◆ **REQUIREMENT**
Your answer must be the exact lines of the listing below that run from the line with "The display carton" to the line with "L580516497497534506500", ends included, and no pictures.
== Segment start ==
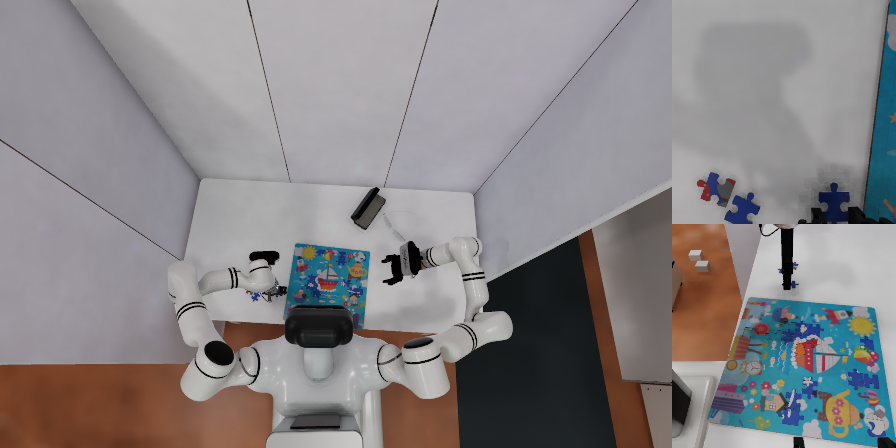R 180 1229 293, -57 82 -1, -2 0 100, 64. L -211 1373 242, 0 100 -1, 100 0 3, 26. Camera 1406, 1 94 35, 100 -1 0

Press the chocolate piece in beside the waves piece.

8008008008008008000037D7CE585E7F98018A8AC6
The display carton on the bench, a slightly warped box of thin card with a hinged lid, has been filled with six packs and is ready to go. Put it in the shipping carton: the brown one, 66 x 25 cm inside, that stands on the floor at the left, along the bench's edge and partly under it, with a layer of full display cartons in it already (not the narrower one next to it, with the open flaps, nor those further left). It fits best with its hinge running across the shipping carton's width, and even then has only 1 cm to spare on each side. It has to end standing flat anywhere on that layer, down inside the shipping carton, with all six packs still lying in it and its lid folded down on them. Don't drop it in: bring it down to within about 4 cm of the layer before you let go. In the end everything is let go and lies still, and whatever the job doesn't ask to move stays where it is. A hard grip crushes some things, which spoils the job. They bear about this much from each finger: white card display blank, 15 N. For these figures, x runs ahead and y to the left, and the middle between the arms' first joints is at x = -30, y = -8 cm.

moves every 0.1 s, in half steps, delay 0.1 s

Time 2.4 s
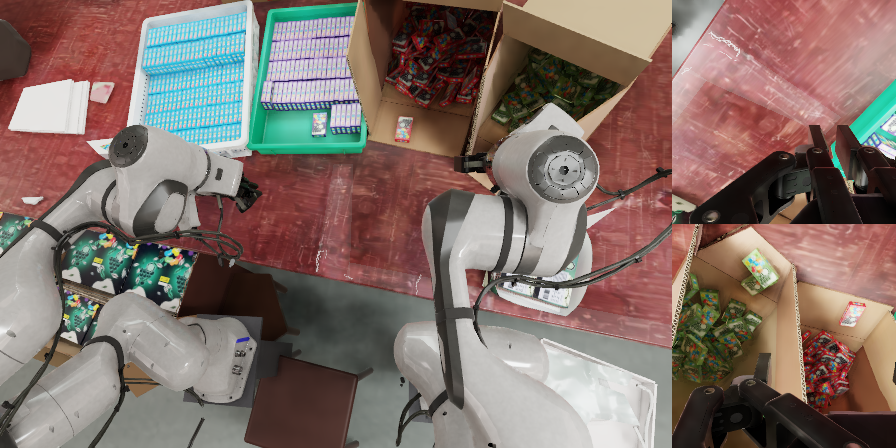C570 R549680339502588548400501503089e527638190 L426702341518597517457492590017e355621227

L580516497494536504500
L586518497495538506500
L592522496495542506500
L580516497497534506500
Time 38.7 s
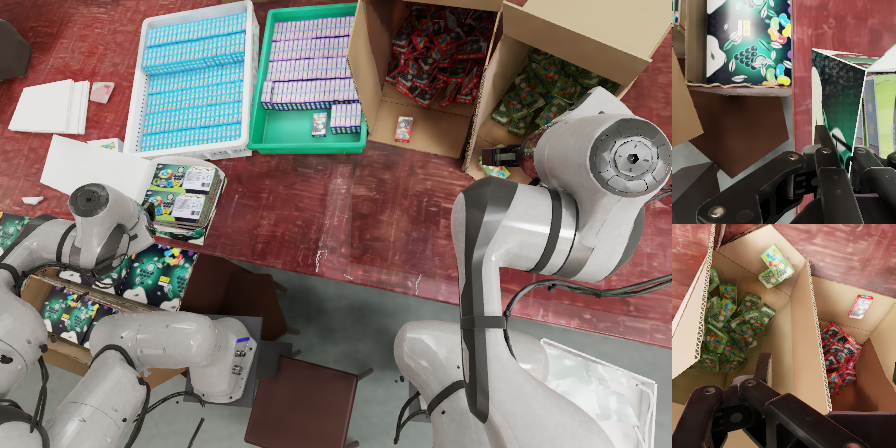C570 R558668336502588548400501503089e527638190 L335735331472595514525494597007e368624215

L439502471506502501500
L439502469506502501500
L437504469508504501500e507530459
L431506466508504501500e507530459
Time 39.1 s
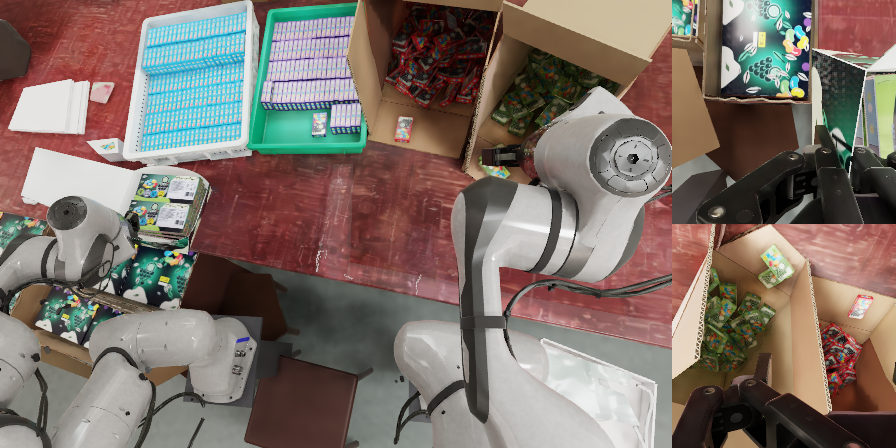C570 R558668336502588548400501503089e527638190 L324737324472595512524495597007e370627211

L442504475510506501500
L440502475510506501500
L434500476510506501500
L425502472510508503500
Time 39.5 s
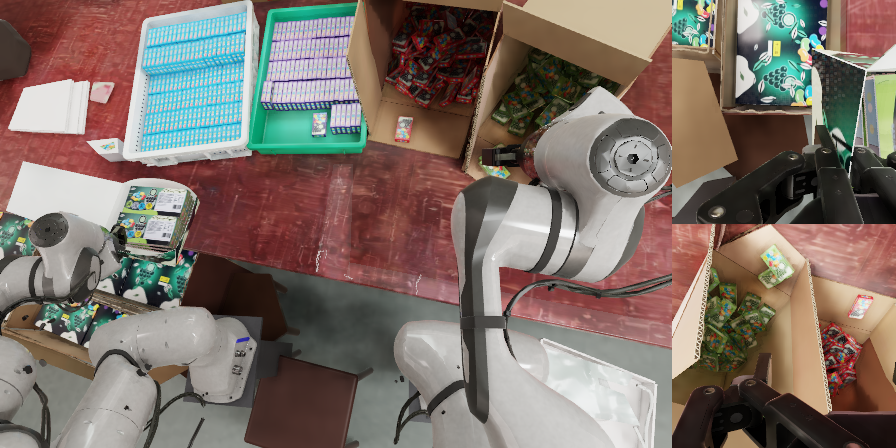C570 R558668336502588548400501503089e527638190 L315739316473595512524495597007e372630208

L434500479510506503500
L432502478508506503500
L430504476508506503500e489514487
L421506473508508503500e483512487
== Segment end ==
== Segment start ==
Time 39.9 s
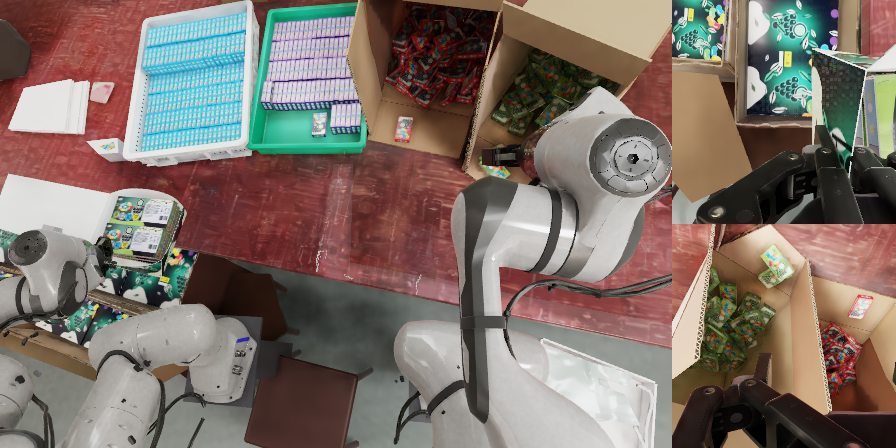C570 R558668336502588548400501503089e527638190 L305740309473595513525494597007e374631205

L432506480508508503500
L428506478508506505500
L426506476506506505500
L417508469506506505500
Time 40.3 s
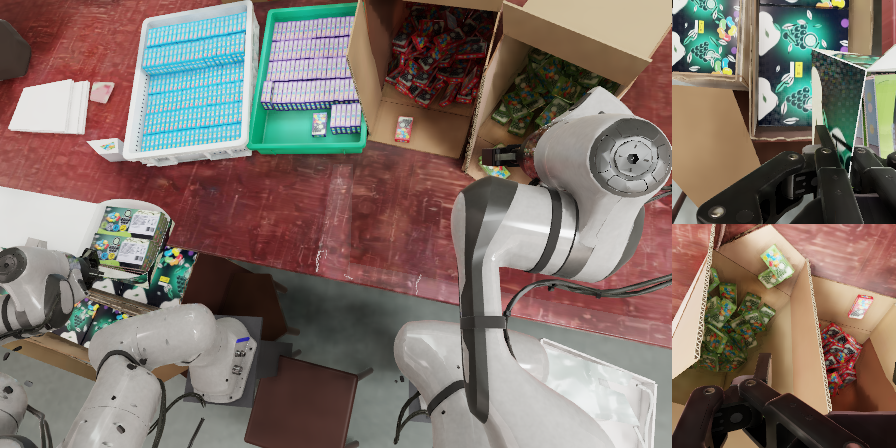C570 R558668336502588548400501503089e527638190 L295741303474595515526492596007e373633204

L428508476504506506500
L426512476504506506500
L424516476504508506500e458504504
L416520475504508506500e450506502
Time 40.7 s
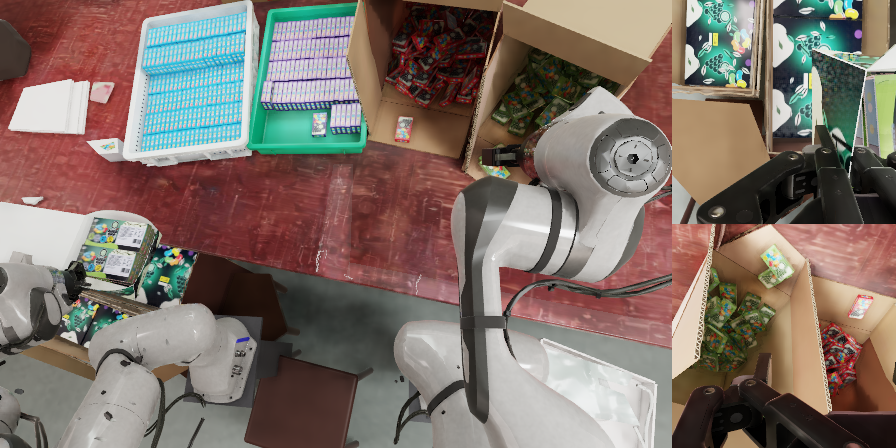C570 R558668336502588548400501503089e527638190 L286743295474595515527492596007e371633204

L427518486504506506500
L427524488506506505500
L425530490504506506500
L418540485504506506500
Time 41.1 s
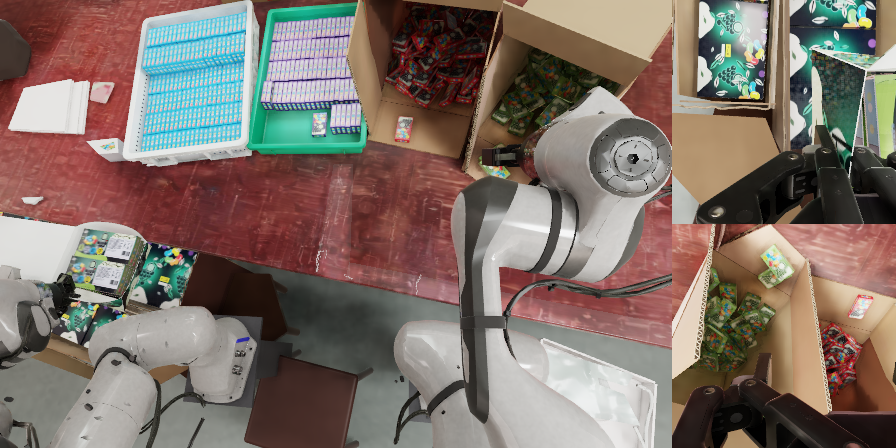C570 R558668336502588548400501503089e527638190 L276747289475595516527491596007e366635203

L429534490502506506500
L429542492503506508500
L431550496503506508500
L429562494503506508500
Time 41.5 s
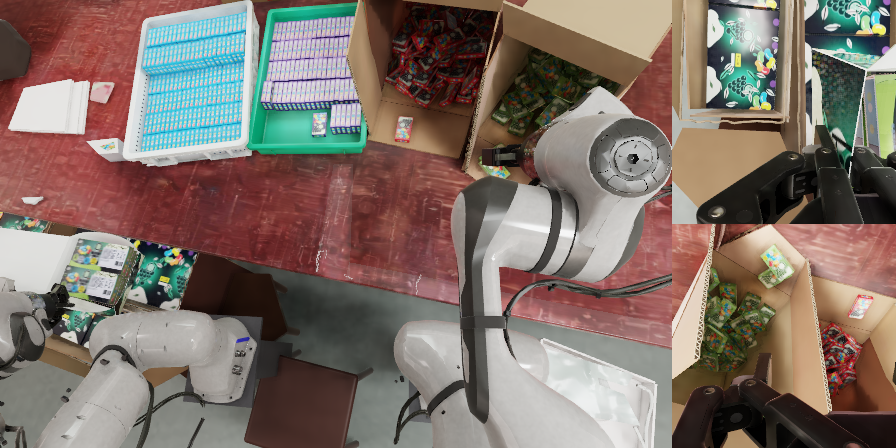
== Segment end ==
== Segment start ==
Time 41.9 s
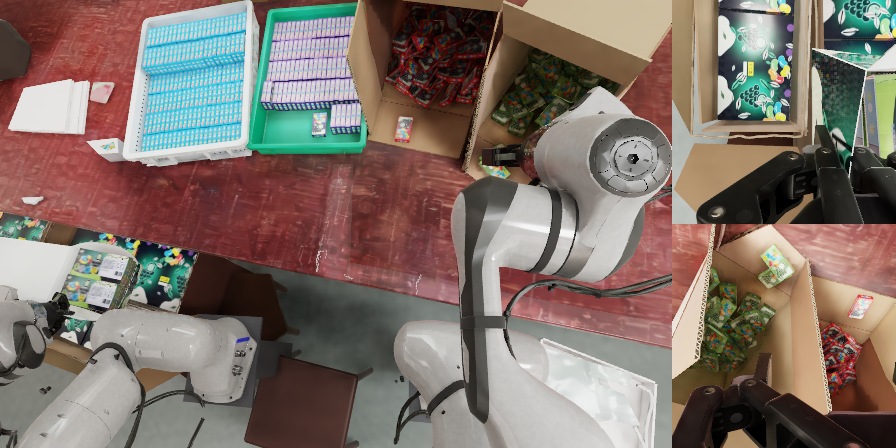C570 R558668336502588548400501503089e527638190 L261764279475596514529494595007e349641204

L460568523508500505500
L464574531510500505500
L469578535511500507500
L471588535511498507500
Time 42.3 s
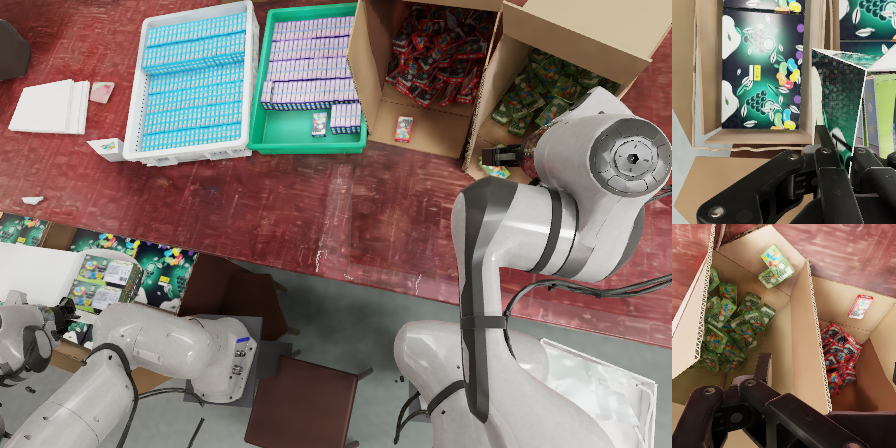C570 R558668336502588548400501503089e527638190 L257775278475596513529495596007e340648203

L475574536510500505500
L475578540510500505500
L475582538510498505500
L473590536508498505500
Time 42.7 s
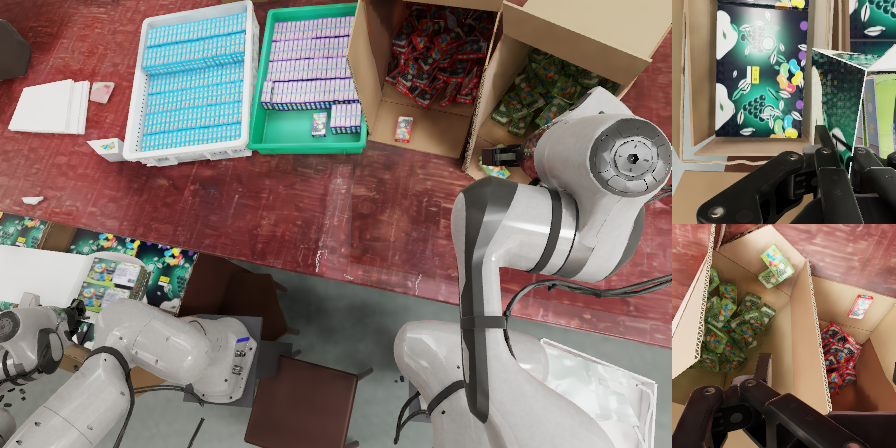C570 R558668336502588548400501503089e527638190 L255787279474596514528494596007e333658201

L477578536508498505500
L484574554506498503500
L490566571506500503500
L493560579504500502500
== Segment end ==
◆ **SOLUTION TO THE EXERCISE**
The display carton on the bench, a slightly warped box of thin card with a hinged lid, has been filled with six packs and is ready to go. Put it in the shipping carton: the brown one, 66 x 25 cm inside, that stands on the floor at the left, along the bench's edge and partly under it, with a layer of full display cartons in it already (not the narrower one next to it, with the open flaps, nor those further left). It fits best with its hinge running across the shipping carton's width, and even then has only 1 cm to spare on each side. It has to end standing flat anywhere on that layer, down inside the shipping carton, with all six packs still lying in it and its lid folded down on them. Don't drop it in: bring it down to within about 4 cm of the layer before you let go. In the end everything is let go and lies still, and whatever the job doesn't ask to move stays where it is. A hard grip crushes some things, which spoils the job. They bear about this much from each finger: white card display blank, 15 N. For these figures, x runs ahead and y to the left, and the middle between the arms' first joints is at x = -30, y = -8 cm.

moves every 0.1 s, in half steps, delay 0.1 s

Time 2.4 s
C570 R549680339502588548400501503089e527638190 L426702341518597517457492590017e355621227

L580516497494536504500
L586518497495538506500
L592522496495542506500
L580516497497534506500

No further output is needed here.